Nothing sates this gorehound’s appetite like a good bloodbath. Let entrails spill and walls be spray-painted red, and the smiles bleed out soon after. Tokyo Gore Police will please those with a taste for the red stuff, though despite its bloodlust, it still leaves much to be desires. Once Tokyo Gore Police tears its very heart out for our viewing please, some will wonder if it was ever beating to begin with.
In the midst of heated police protests, Ruka (Eihi Shiina) witnessed her own father’s assassination. Since then, the times have changed, and after being adopted by Tokyo’s police chief (Yukihide Benny), Ruka chooses to fight for the authorities and avenge her father’s death.

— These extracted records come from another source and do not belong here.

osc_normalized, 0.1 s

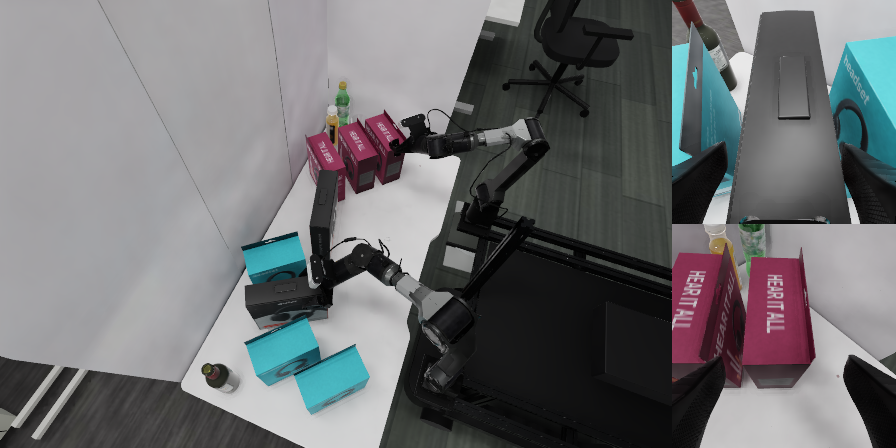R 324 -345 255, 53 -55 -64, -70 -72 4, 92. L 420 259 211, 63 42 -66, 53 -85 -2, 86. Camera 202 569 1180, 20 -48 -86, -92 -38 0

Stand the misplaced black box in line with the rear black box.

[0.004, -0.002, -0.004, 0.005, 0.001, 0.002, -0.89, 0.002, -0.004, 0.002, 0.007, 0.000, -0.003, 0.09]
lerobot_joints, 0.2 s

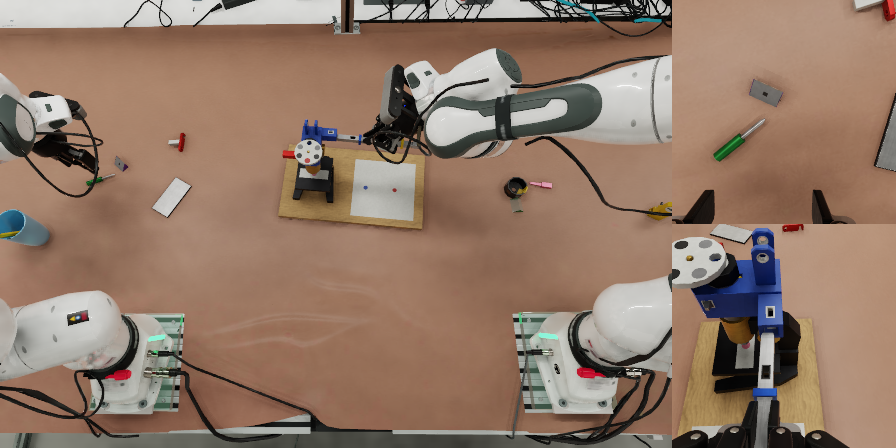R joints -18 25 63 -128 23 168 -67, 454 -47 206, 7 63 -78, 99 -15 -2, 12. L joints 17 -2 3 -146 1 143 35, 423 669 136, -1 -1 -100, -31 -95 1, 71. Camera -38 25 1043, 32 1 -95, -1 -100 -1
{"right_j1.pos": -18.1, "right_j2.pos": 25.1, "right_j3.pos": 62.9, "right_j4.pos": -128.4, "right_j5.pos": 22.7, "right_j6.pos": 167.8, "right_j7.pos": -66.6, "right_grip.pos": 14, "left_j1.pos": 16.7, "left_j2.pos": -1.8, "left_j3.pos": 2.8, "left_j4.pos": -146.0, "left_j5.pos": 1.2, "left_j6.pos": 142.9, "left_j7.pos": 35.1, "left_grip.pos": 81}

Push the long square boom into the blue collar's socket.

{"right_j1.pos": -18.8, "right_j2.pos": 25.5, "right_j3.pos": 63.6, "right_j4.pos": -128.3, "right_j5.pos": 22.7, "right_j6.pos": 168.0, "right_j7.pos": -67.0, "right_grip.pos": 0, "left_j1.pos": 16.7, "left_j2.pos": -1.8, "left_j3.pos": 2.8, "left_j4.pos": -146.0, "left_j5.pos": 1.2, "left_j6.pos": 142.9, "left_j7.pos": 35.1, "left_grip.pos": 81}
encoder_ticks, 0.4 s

With the new threat of humanoid mutations known as “engineers,” Ruka undergoes special training to uphold the law against these monster. But the question remains as to where they come from, not to mention whether or not they can be brought down once and for all.
It’s fair to say that Tokyo Gore Police probably sheds more blood than Dead Alive, an idea staggering to anyone who’s had the pleasure of viewing that masterpiece. Tokyo Gore Police knows its audience and takes every opportune moment to go for the jugular (which is pretty much all the damn time). From the introductory exploding head to the final sword swipe, this film begs to be hailed as a new gore god. Flesh splits, limbs become geysers of blood — if any of this is up your alley, then that’s more than enough reason to give it a rent.

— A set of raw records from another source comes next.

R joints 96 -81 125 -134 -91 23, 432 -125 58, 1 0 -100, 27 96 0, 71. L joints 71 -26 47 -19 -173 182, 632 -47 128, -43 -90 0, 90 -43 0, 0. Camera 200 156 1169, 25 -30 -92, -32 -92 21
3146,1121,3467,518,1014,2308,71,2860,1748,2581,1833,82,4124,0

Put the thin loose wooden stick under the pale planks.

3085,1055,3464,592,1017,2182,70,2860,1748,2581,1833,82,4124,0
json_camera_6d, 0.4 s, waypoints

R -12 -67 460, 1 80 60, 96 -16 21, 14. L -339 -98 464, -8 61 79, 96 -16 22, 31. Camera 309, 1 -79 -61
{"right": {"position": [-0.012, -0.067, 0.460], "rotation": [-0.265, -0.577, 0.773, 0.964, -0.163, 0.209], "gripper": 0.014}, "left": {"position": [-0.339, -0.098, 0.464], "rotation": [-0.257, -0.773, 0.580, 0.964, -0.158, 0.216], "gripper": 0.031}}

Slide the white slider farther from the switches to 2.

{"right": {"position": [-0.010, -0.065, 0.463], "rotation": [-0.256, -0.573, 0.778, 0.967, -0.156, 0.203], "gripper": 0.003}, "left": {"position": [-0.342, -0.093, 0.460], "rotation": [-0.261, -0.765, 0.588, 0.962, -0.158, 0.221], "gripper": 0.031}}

But the biggest problem I have with Tokyo Gore Police is the pacing. Much of the movie feels like hitting potholes in a car, with sudden jolts bumping us into scenes we couldn’t care less about. Some characters appear to be playing significant parts, only to be killed five minutes later. This happened with two persons in particular, both of whom felt like they were really going somewhere. I shrugged my shoulders when one disappeared, while the other took a little longer to go away. One wonders why they even got camera time in the first place.

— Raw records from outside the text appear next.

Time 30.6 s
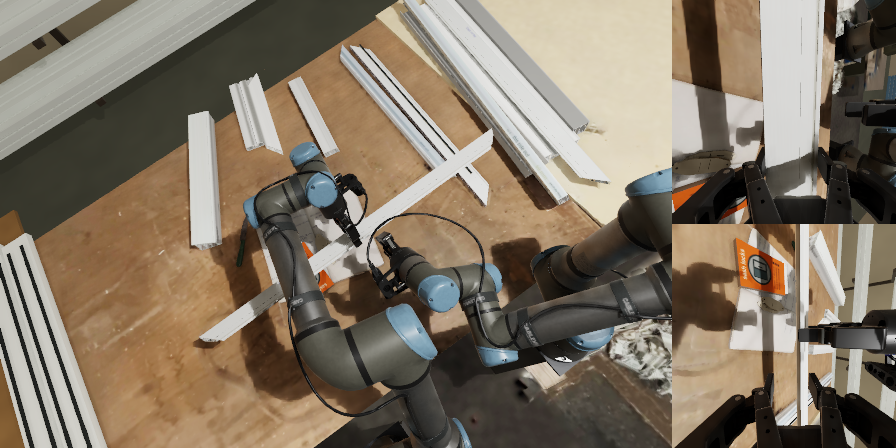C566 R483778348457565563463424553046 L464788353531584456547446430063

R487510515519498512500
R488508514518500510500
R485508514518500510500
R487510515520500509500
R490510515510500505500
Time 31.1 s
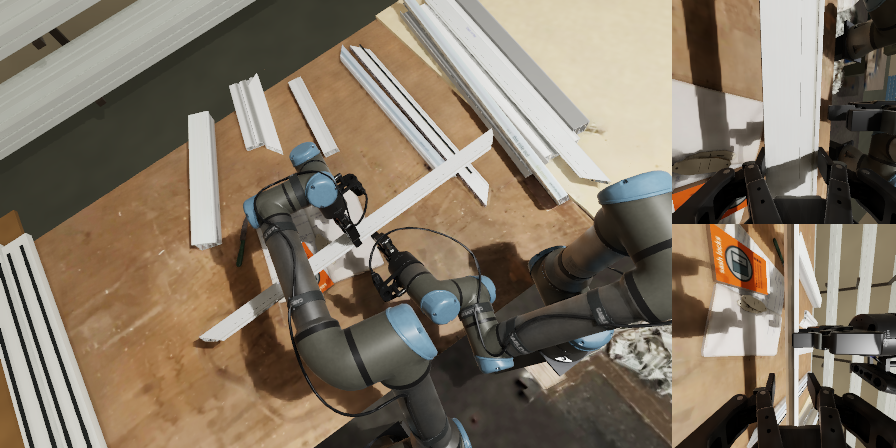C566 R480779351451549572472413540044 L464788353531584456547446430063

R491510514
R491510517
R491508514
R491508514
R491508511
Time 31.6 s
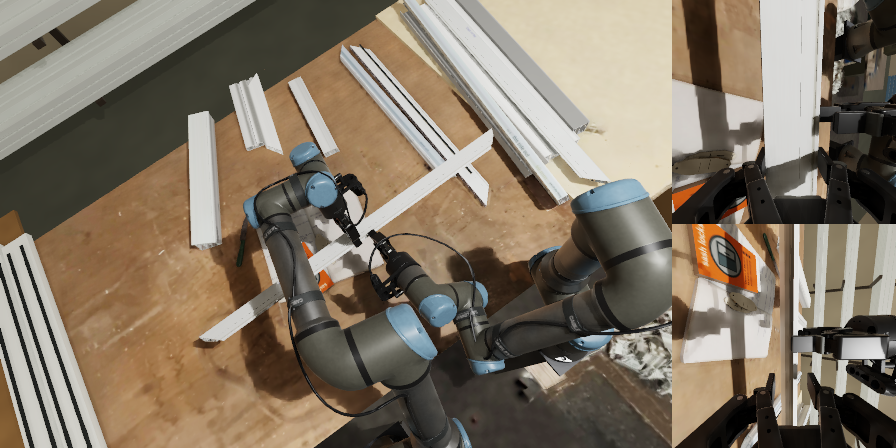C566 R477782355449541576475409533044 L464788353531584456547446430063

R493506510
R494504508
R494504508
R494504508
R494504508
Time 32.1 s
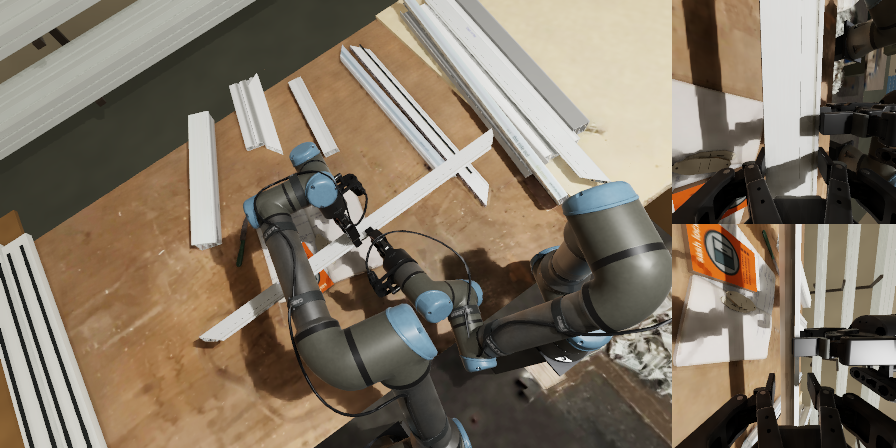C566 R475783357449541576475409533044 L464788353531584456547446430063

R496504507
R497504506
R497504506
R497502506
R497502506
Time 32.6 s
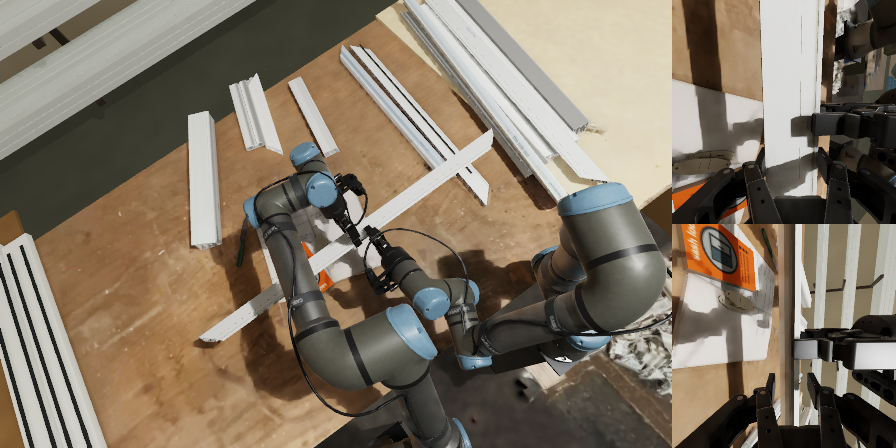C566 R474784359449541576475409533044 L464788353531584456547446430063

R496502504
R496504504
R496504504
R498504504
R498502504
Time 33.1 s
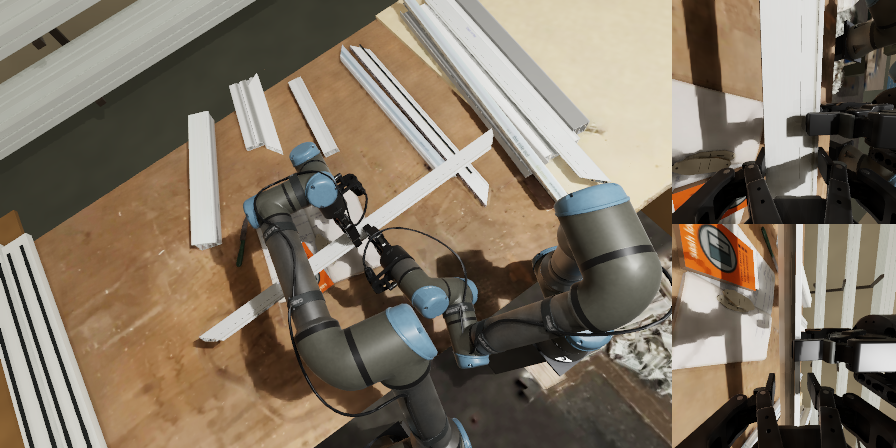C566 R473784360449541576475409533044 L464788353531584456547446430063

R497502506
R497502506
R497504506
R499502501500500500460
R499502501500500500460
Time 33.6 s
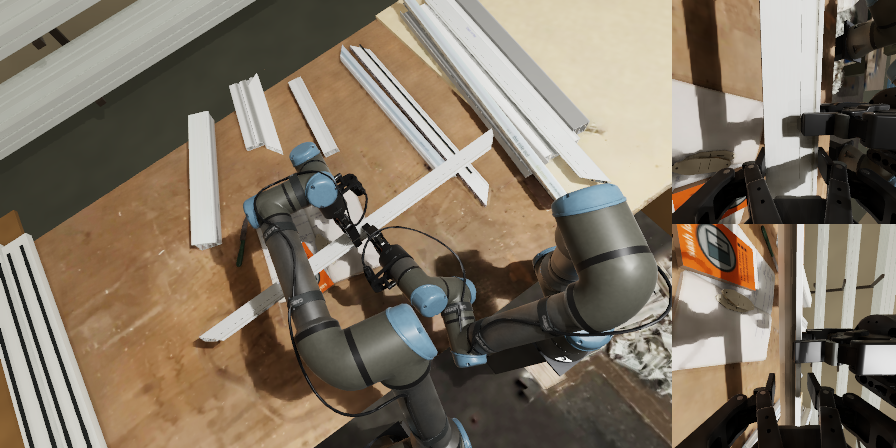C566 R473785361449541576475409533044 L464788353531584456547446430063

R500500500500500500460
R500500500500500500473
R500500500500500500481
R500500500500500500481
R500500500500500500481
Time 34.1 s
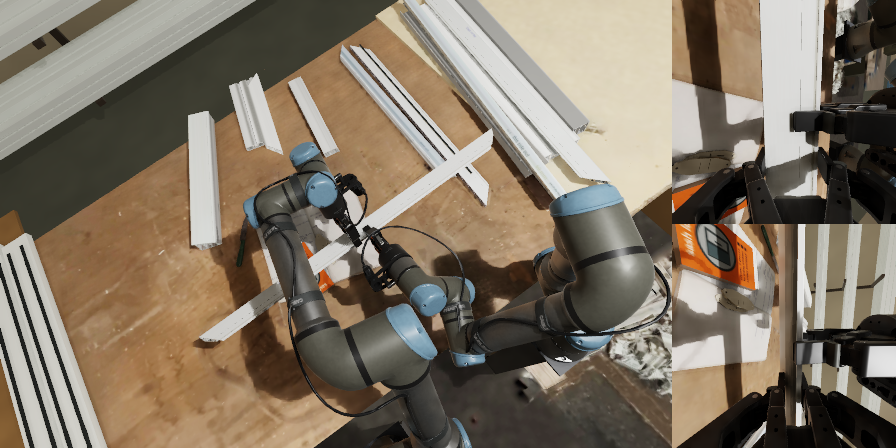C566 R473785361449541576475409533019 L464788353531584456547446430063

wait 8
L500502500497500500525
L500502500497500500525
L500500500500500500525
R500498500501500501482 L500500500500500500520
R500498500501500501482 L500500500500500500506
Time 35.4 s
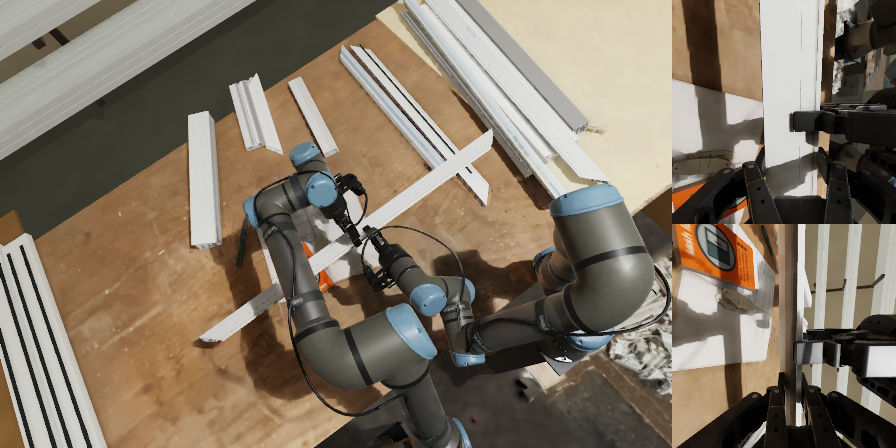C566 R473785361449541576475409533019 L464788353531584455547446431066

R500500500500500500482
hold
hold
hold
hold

The story itself is a real mess. Not only are entire characters unimportant, the leads often end up chasing down random plot detours. One takes a cop to an S&M club and seems to exist only to gross us out rather than reveal much about the enemy. As the story dragged me forth, I cared less about the outcome and more about seeing the credits. You can tell that gross-outs and various mutilations were director Yoshihiro Nishimura’s top priorities.
Tokyo Gore Police exists to inflict as much damage on the human body as possible, which isn’t always a bad thing, granted there’s a bit more substance at work. Be warned, dear readers, for this is among the goriest films ever made — not to mention the most bland, as well.